The real father, he was a German. That’s why I said I was a Nazi. He was not a Nazi, he was a freedom fighter. Yes, I met him, he was an asshole. It was ridiculous, my mother said to me, ‘you will like him so much, he is such a fantastic person.’ Then I met a feminine man, he said, ‘I was sure that your mother would protect herself.’ He said to me, ‘If you want to discuss more, it should be through my lawyer.’ And he was 78.

And I had imagined this kind of slow-motion thing. And he said, ‘I have never accepted that child.’ And he said that to me. It was completely awful, but that did not make him a Nazi, not at all, he was a freedom fighter, and very respectable in every way. I just didn’t like him. But then I got some siblings, who I see. That’s fine. The only thing that was funny in the story was that I was not Jewish, I was half-German. From there it went wrong.

The other issue that has come up for Trier in the #MeToo climate is Björk’s claim of sexual harassment on the set of his Palme d’Or winner “Dancer in the Dark.” Björk accused a “Danish director” of touching her on a film set: “Dancer in the Dark” is the only example. Trier denied this. “But that we were definitely not friends, that’s a fact,” the director stated.
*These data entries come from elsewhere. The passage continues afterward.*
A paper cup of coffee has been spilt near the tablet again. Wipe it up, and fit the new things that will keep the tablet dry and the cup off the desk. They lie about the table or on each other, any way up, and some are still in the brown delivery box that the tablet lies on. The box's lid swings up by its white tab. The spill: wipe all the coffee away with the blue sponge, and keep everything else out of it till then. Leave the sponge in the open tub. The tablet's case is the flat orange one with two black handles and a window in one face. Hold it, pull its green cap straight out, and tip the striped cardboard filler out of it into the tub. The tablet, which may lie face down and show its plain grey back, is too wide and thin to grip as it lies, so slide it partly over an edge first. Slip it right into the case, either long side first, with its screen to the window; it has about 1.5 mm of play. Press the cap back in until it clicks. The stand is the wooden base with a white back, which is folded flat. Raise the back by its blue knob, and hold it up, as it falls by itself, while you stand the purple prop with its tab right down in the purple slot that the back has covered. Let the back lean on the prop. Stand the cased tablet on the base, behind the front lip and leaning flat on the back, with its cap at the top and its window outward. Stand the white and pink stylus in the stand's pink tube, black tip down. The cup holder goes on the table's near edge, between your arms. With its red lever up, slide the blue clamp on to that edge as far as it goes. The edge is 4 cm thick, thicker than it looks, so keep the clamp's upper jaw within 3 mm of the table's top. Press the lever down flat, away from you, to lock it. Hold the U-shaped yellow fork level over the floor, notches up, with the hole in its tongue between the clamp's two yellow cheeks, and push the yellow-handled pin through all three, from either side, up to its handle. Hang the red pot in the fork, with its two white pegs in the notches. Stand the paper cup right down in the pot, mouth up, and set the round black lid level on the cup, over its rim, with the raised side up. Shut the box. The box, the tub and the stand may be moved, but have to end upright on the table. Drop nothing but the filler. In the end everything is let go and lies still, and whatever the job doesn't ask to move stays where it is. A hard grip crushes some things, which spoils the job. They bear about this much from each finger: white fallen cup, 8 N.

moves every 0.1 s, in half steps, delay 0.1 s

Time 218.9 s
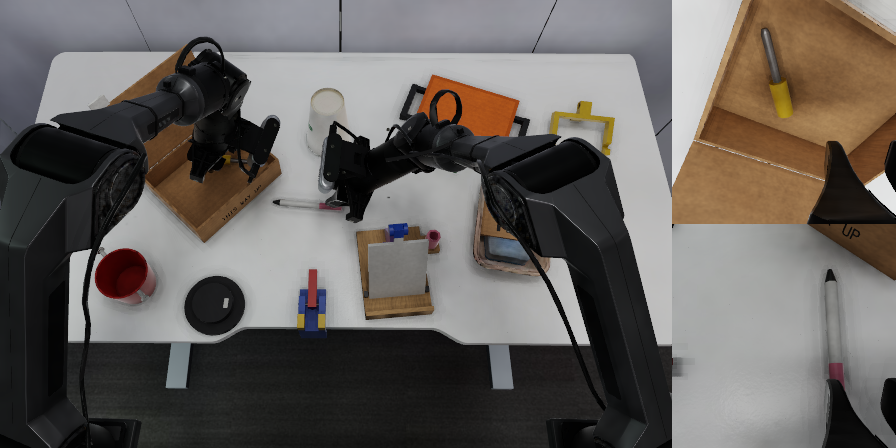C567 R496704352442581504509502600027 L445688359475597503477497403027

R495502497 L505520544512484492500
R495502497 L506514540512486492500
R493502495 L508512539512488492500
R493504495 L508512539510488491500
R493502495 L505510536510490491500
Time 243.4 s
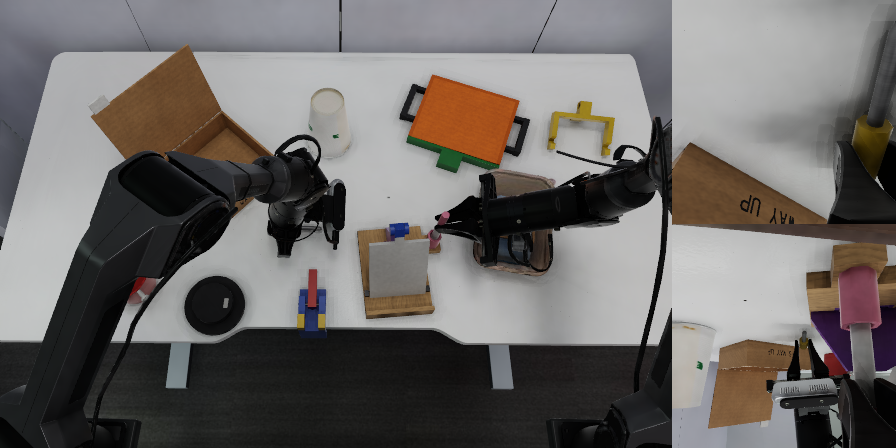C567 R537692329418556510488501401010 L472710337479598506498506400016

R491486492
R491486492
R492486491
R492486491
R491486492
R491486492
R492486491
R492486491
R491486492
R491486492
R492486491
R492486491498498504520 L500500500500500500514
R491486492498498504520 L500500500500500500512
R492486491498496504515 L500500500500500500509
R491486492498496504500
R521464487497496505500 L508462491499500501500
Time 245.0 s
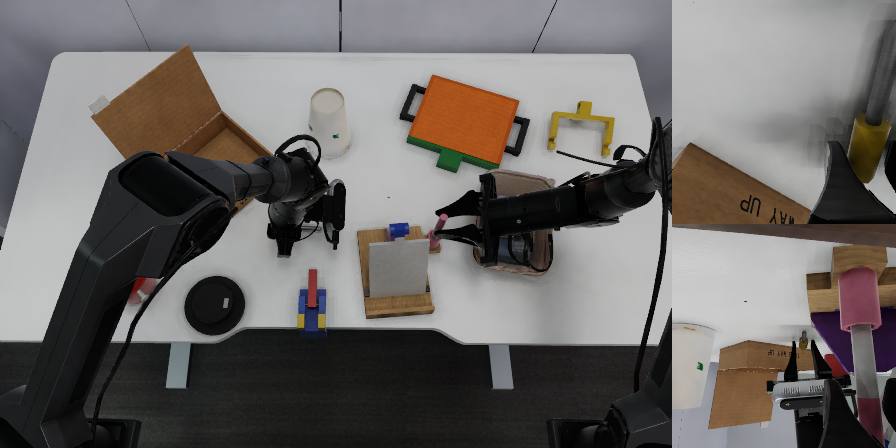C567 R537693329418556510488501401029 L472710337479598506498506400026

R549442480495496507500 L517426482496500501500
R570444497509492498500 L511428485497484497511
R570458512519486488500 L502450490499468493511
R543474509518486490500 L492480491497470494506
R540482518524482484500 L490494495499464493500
Other workplace allegations have been aimed at Trier’s cofounder of Zentropa, Denmark’s largest production company, former CEO Peter Aalbæk Jensen. Current CEO Anders Kjærhauge promised to make changes to the workplace culture. Last November, 685 Swedish female actors, including Oscar winner Alicia Vikander, co-signed an open letter calling out sexual abuse in Swedish film and theatre.

Eric Kohn contributed to this report.

 

The Cannes Film Festival runs May 8 – 19.